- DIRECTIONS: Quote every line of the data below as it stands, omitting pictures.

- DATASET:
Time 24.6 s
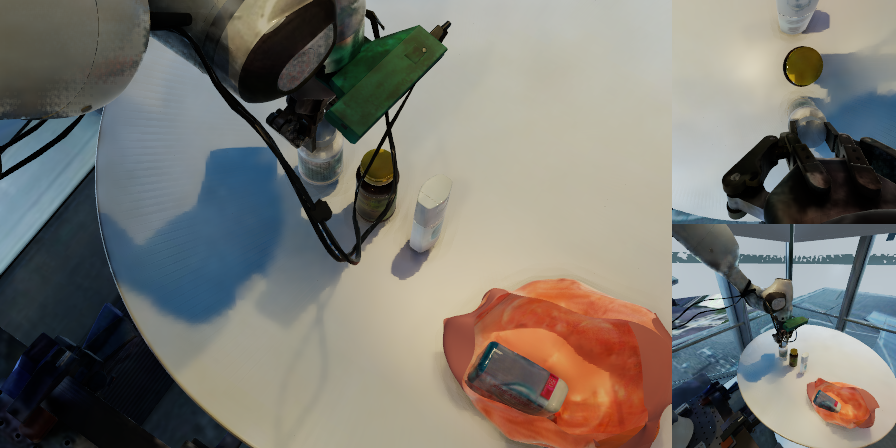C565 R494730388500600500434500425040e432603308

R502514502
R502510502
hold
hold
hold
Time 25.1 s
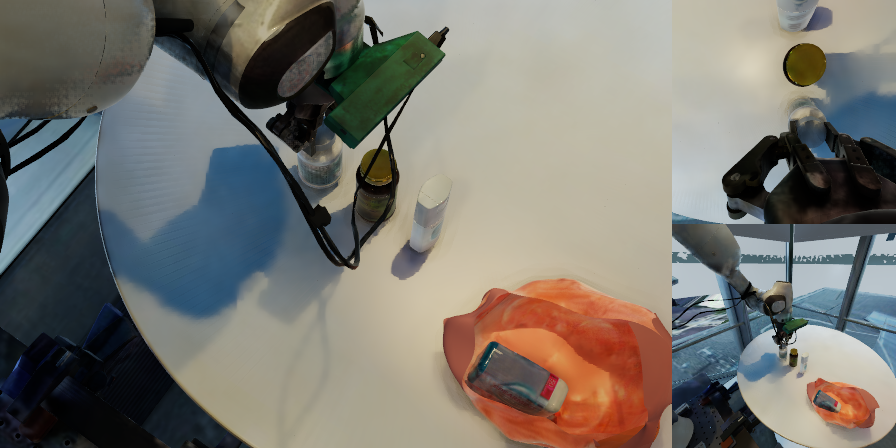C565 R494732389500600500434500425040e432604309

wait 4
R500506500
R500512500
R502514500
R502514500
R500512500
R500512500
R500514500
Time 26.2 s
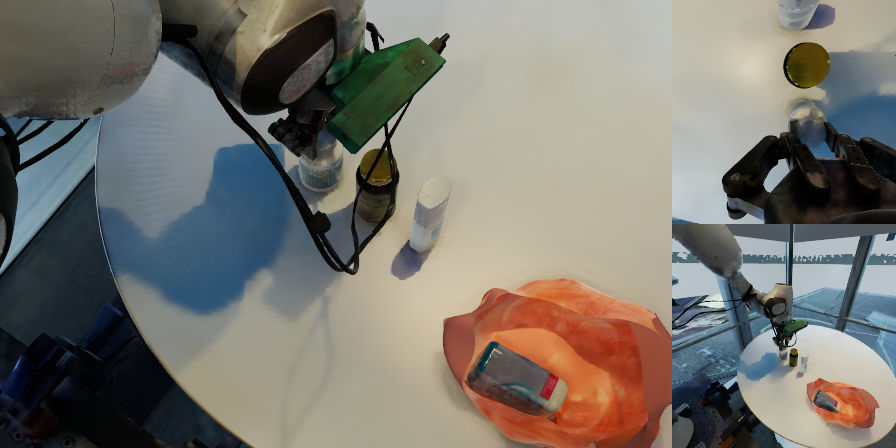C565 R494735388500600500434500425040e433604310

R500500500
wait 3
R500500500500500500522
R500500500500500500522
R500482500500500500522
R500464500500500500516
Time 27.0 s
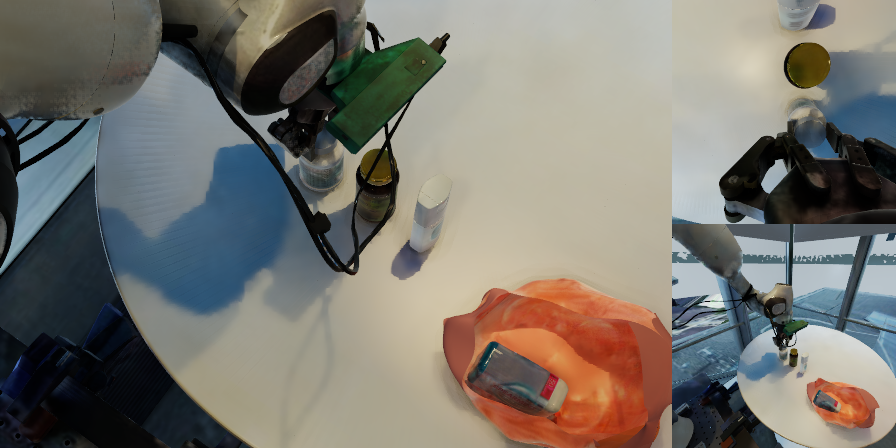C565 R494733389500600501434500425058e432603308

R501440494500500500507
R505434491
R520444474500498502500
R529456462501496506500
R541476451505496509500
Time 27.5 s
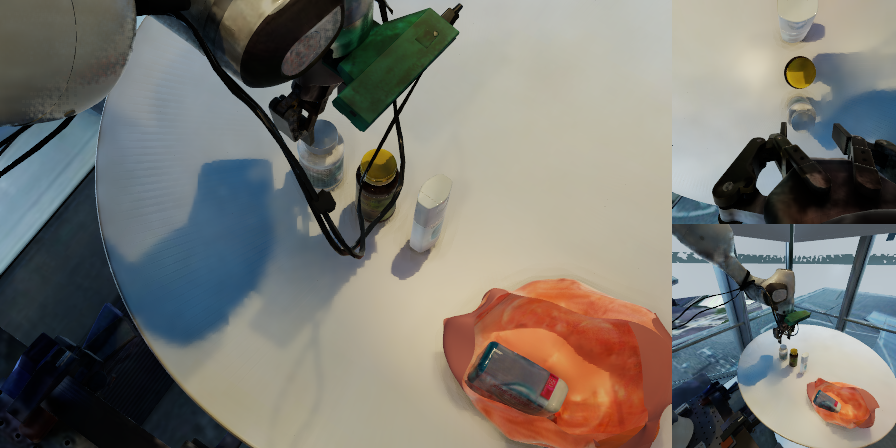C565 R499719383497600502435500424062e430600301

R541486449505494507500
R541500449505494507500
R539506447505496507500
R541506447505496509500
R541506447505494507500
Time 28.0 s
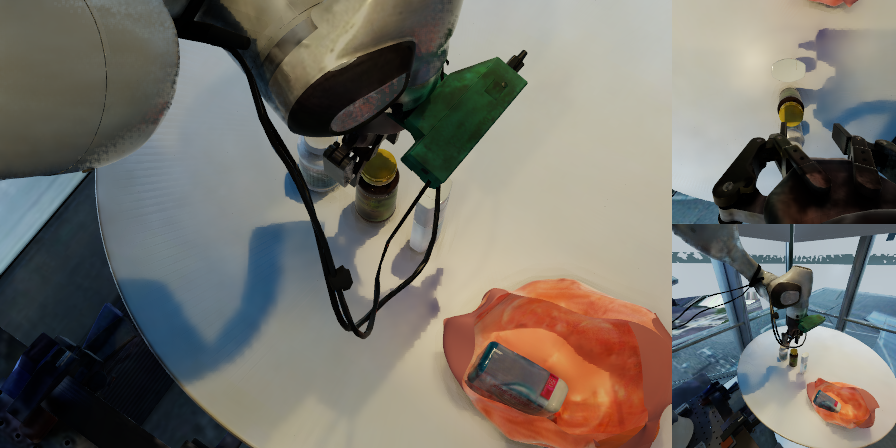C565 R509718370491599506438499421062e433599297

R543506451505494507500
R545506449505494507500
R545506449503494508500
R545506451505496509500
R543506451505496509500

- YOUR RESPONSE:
Time 24.6 s
C565 R494730388500600500434500425040e432603308

R502514502
R502510502
hold
hold
hold
Time 25.1 s
C565 R494732389500600500434500425040e432604309

wait 4
R500506500
R500512500
R502514500
R502514500
R500512500
R500512500
R500514500
Time 26.2 s
C565 R494735388500600500434500425040e433604310

R500500500
wait 3
R500500500500500500522
R500500500500500500522
R500482500500500500522
R500464500500500500516
Time 27.0 s
C565 R494733389500600501434500425058e432603308

R501440494500500500507
R505434491
R520444474500498502500
R529456462501496506500
R541476451505496509500
Time 27.5 s
C565 R499719383497600502435500424062e430600301

R541486449505494507500
R541500449505494507500
R539506447505496507500
R541506447505496509500
R541506447505494507500
Time 28.0 s
C565 R509718370491599506438499421062e433599297

R543506451505494507500
R545506449505494507500
R545506449503494508500
R545506451505496509500
R543506451505496509500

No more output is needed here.